Industry - Drinking Water

Source water can be vulnerable to accidental or intentional contaminants and weather related or seasonal changes. Monitoring the quality of your incoming source water enables you to anticipate changes to the treatment process that are needed to react to storms, algal blooms, industrial discharge, chemical spills, reservoir stratification/destratification, construction activity, sewage spills and other natural or man-made occurrences.

Groundwater

Groundwater is the source water for the majority of small drinking water facilities. Groundwaters are usually low in organic matter, which makes disinfection byproduct formation not of concern. Groundwater, however, does contain compounds that, while not harmful for human consumption, can provide treatment challenges to systems that are using chlorine for the first time.

Surface Water

Surface water is the source water for the majority of people served with potable water. Surface water generally includes lakes, rivers and reservoirs. Because surface water is exposed to natural and man-made influences, it has a broader exposure to organic matter responsible for disinfection byproduct formation.

Blending of Source Waters

Blending is the mixing of two or more source waters. Blending can include a raw source water or treated water and is a strategy chosen due to water availability or to achieve certain water quality objectives. This section focuses on parameters needed when treated waters are used in blending and only parameters that affect the disinfection process.

Coagulation, flocculation, and clarification are perhaps the most overlooked processes when installing instrumentation in a water treatment facility. This may be due to the fact that monitoring at these points is typically not a regulatory requirement. However, every step in the treatment process depends on preceding steps and those that follow to make the entire process function effectively. Measurement is critical at every step to optimize the process and control operational costs.
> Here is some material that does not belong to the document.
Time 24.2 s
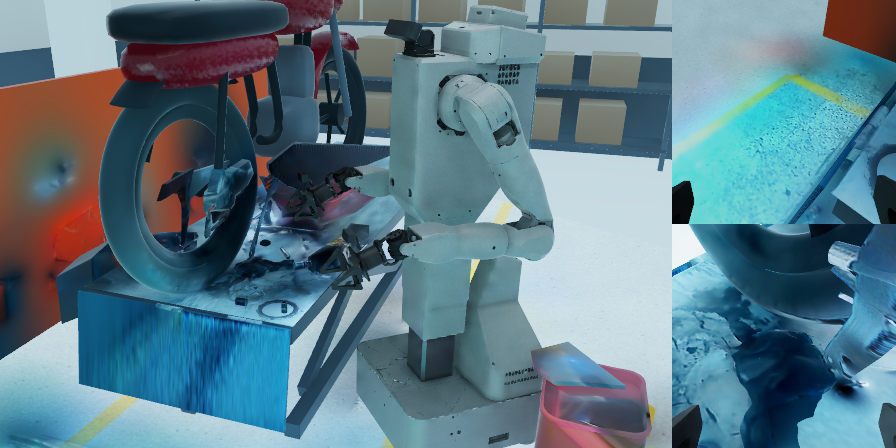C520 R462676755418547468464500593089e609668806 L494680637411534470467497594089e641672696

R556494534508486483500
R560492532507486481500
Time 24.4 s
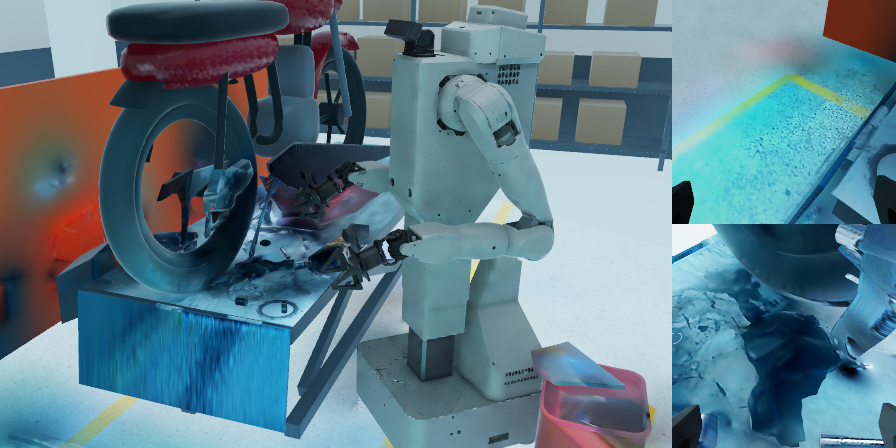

Monitoring turbidity of filter effluent is required for regulatory compliance in many countries and helps to assure that the final product is safe for public consumption. In addition to meeting regulatory requirements, monitoring turbidity is also beneficial for optimizing filter performance, establishing filter backwash cycles, and detecting filter breakthrough. Turbidity instrumentation is available to meet the unique needs of both conventional and membrane filtration facilities.

Regardless of the type of disinfectant used, analytical testing can help you comply with regulations, maximize disinfection efficiency, determine adequate CT credits, optimize chemical feed pump rates, reduce the risk of disinfection byproducts, and control taste and odor issues. A wide range of analytical methods and instrumentation is available to address the specific needs of each unique plant.

Free Chlorine

Although the pros and cons of disinfection with chlorine have been extensively debated, it remains the most widely used chemical for disinfection of water in the U.S. Chlorine is primarily used as a disinfectant, but also serves as an oxidizing agent for taste and odor control, prevention of algal growths, maintaining clear filter media, removal or ion and manganese, destruction of hydrogen sulfide and improving coagulation.

Chloramines

Free Chlorine is often replaced with chloramines as a secondary disinfectant due to its long lasting residuals and when trihalomethanes or other disinfection by-products are a problem. In chloramination disinfection, monochloramine is formed from the reaction of ammonia with chlorine. In general, ammonia is added first or simultaneously with the chlorine to reduce the formation of chlorinated organic compounds.

Other Disinfectants

The treatment processes for drinking water have changed during the last several years as increased concerns about disinfection byproducts and water borne pathogens have become more prevalent. Many treatment processes now incorporate multiple oxidants or disinfectants to address these increased concerns. Other treatment objectives for these multiple oxidants include reducing taste and odor problems and facilitating the removal of iron and manganese.

Advanced analytical techniques are available to identify the specific disinfection byproducts formed in the treatment process and the distribution system. These techniques are beyond the technical and economic resources available at most facilities. Fortunately, alternate methods are available for screening for disinfection byproducts and for predicting disinfection byproduct formation that can be used routinely by most facilities with limited resources.

Monitoring specific parameters in the distribution system is commonly a regulatory requirement to assure delivery of safe drinking water to the community. Additional monitoring can also provide early indication of nitrification issues, water infiltration, line breaks, extended water age, or potential security violations.